This is the mail archive of the
gcc@gcc.gnu.org
mailing list for the GCC project.
Re: egcs-1.1 status
- To: law at cygnus dot com
- Subject: Re: egcs-1.1 status
- From: Michael Hayes <michaelh at ongaonga dot chch dot cri dot nz>
- Date: Sun, 23 Aug 1998 08:04:40 GMT
- Cc: Linus Torvalds <torvalds at transmeta dot com>, Andi Kleen <ak at muc dot de>, "H.J. Lu" <hjl at lucon dot org>, manfred at s-direktnet dot de, Manfred dot Hollstein at ks dot sel dot alcatel dot de, egcs at cygnus dot com
- References: <Pine.LNX.3.96.980822112054.3907C-100000@penguin.transmeta.com><6099.903831397@hurl.cygnus.com>
Jeffrey A Law writes:
> The problem is that reload can/will silently trash registers holding
> parameters while trying to satisfy reloads for later register loads.
> Note that reloads can be triggers in many non-obvious ways on the x86
> due to the way the machine description was written.
Am I correct in thinking that the x86 machine description relies
too heavily on the reload pass to fix things up and that it should
use tighter predicates and the extra condition to check for valid
operand combinations?
> > Jeff, you always seem to take compiler problems to be something really
> > negative. I would urge you and the other egcs developers to see this as
> > something _positive_ where you can actually look into the problem and try
> > to fix it, instead of throwing up your hands and saying "oh, gods, I can't
> > handle this, let's remove the feature".

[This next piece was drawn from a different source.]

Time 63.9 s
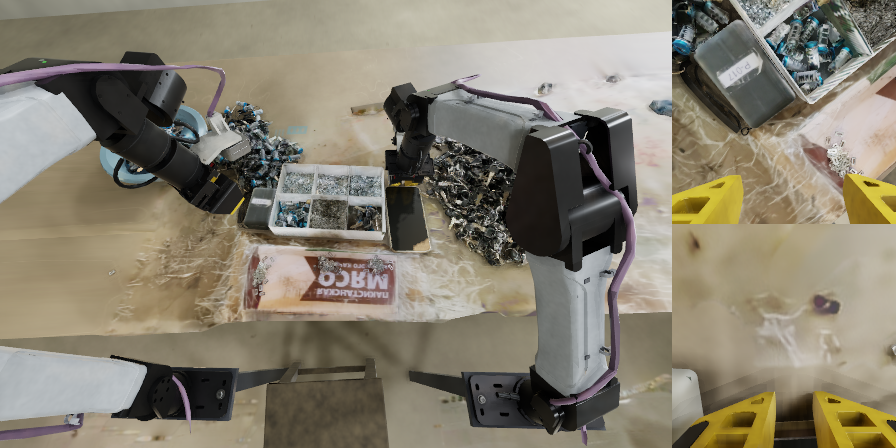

> Please do not make this personal again. This is a purely technical
> issue. *I* do not have the time to rewrite reload. And as I mentioned
> I would love for someone to step up and do that. Until such time as
> reload is rewritten, using regparm is a horribly bad thing to do
> because it will eventually end up causing you problems.
I agree with Jeff that, sure the problem is solvable, but to fix it is
certainly non-trivial. A new reload pass is going to break many
things faster than it fixes things for a long time to come...
I've been slowly working my way through it and have been writing up
some notes on how it currently works. I'm sure other folks must have
done likewise. May I suggest that the first step is to improve the
documentation of the reload pass so as to remove some of the mystique.
The docs should say what it tries to do, what it does, and what it
should do.
I also imagine that reload probably needs more guidance from the
backends as to how to fix a given problem.